On November 9, 2018, Taylor re-signed with Oakland on a minor league contract. He was assigned to Triple–A Las Vegas to begin the season. On June 8, 2019, Oakland added Taylor to their major league roster following an injury to Nick Hundley. On June 18, Taylor hit his first major league home run off Gabriel Ynoa in a 16–2 victory over the Baltimore Orioles. On August 14, Taylor was designated for assignment following the promotion of Corban Joseph.

===Toronto Blue Jays===
On August 16, 2019, Taylor was claimed off waivers by the Toronto Blue Jays. He played in one game for Toronto, going 0–for–2, and spent most of his time with the Triple–A Buffalo Bisons. On September 7, Taylor was designated for assignment after Anthony Kay was promoted.

===Oakland Athletics (second stint)===
On September 10, 2019, the Oakland Athletics claimed Taylor off waivers. On September 25, Taylor was designated for assignment. He elected free agency on October 8.

===Cleveland Indians===
On December 6, 2019, Taylor signed a minor league contract with the Cleveland Indians. The Indians selected Taylor's contract on July 28, 2020. Overall with the 2020 Cleveland Indians, Taylor batted .048 with no home runs and two RBI in seven games. On March 27, 2021, Taylor was designated for assignment.

===Cincinnati Reds===
On April 3, 2021, Taylor was claimed off waivers by the Cincinnati Reds.
Taylor spent the 2021 season with the Triple-A Louisville Bats. He played in 75 games for Louisville, hitting .255 with 4 home runs and 23 RBI. On September 27, Taylor was designated for assignment by the Reds. On October 13, Taylor elected free agency.

===Baltimore Orioles===
On March 18, 2022, Taylor signed a minor league contract with the Baltimore Orioles. Taylor played in 23 games for the Triple-A Norfolk Tides, hitting .183/.352/.282 with 2 home runs and 5 RBI. He was released by the Orioles organization on July 20.

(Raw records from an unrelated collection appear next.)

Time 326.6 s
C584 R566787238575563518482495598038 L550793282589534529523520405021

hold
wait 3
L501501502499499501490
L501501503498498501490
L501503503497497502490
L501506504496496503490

===Oakland Athletics (third stint)===
On July 29, 2022, Taylor signed a minor league deal with the Oakland Athletics. Playing in 27 games for the Triple-A Las Vegas Aviators to close out the year, Taylor slashed .250/.375/.430 with 4 home runs and 13 RBI. He elected free agency following the season on November 10.

===High Point Rockers===
On April 28, 2023, Taylor signed with the High Point Rockers of the Atlantic League of Professional Baseball. In 77 games for the Rockers, Taylor hit .291/.386/.453 with 9 home runs and 61 RBI.

===Seattle Mariners===
On April 9, 2024, Taylor signed a minor league contract with the Seattle Mariners. However, on April 14, it was announced that Taylor had retired and taken the first base coach role with the Mariners' Triple–A affiliate, the Tacoma Rainiers.

On January 15, 2025, Taylor came out of retirement and signed a minor league contract with the Mariners. He did not appear for the organization however, and elected free agency following the season on November 6.

==Coaching career==
On February 6, 2026, Taylor was announced as the assistant hitting coach for the Midland RockHounds, the Double-A affiliate of the Athletics.